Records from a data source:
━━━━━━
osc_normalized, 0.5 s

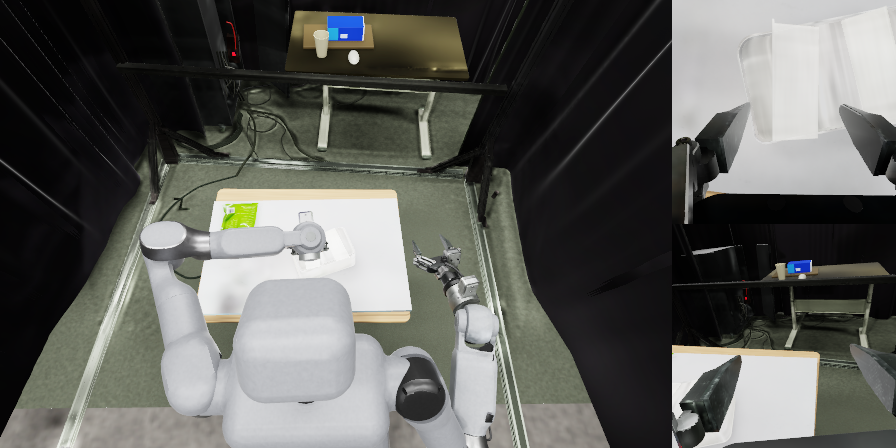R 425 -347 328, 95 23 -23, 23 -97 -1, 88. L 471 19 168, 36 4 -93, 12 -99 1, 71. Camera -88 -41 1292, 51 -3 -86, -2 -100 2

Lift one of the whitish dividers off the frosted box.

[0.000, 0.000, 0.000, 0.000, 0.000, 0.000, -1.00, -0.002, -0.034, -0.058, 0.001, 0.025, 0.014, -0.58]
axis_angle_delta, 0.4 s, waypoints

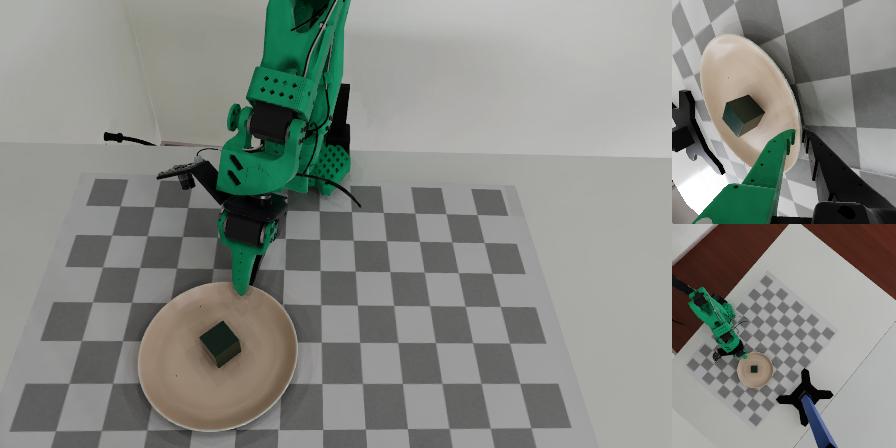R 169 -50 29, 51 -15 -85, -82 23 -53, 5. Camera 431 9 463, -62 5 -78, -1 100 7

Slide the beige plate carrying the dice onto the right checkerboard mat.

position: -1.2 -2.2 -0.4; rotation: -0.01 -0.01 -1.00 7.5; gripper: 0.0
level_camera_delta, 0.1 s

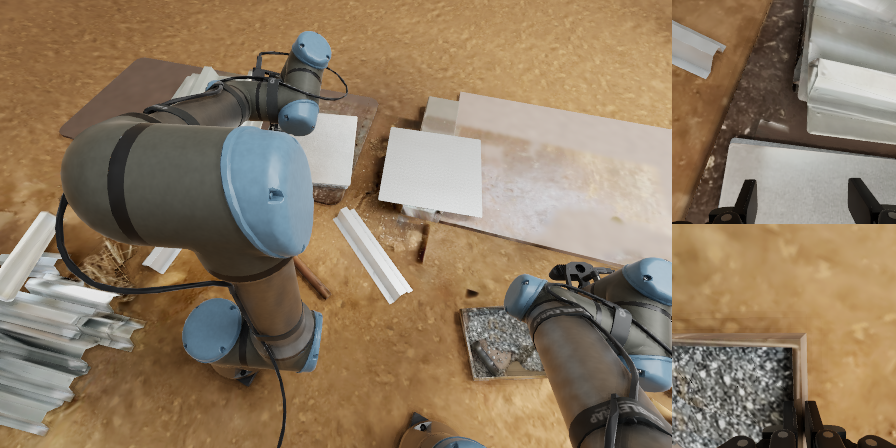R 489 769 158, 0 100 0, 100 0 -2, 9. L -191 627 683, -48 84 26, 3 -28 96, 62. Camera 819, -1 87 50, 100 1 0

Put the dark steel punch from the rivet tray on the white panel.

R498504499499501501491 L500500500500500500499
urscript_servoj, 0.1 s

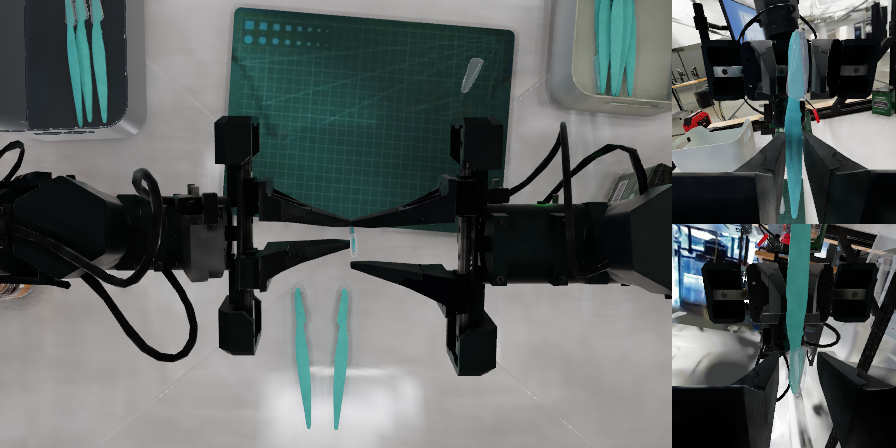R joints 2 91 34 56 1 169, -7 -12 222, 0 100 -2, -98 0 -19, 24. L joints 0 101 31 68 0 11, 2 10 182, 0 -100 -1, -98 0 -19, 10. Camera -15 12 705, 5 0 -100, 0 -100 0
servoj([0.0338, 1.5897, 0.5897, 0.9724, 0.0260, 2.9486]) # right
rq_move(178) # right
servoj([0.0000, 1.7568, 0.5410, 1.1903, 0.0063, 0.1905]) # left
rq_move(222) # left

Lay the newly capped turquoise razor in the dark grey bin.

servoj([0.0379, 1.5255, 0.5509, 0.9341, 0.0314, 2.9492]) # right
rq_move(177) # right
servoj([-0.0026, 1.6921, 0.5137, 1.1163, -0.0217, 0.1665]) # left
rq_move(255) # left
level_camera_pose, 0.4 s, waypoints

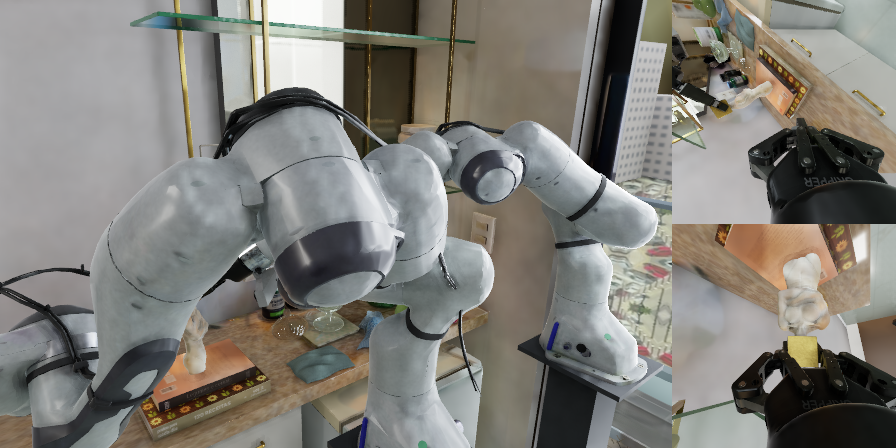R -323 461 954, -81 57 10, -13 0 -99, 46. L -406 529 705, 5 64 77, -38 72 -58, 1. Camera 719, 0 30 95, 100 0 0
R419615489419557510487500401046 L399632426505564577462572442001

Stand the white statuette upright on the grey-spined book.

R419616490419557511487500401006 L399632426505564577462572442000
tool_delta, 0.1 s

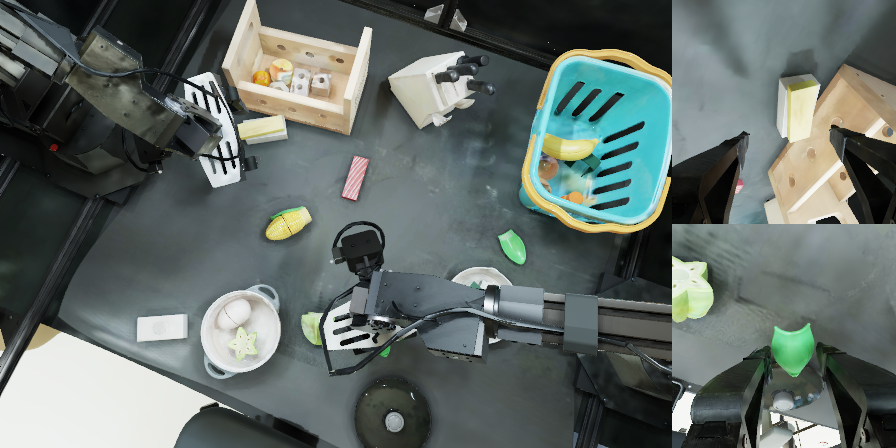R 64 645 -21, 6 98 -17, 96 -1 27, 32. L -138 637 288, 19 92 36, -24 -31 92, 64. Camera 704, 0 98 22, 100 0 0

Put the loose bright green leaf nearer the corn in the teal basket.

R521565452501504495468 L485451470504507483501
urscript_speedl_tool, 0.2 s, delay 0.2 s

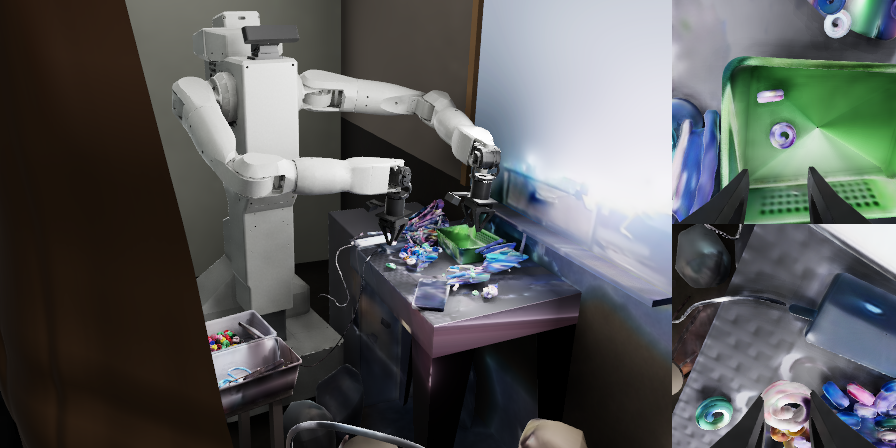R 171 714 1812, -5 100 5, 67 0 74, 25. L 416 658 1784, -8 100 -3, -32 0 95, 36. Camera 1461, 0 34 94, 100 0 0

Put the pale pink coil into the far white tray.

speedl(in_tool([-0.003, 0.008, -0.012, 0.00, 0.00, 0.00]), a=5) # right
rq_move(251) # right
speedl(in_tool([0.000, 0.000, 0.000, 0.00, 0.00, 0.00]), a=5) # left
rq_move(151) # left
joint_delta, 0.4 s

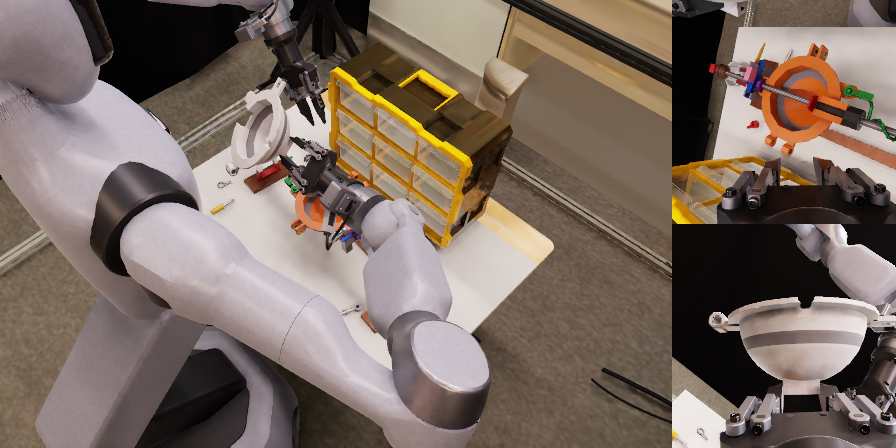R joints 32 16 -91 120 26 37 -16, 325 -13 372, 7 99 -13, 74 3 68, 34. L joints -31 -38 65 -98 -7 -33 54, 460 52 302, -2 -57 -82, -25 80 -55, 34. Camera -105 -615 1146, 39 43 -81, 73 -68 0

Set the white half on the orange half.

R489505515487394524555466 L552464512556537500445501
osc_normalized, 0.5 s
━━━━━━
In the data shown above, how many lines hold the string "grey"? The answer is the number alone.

2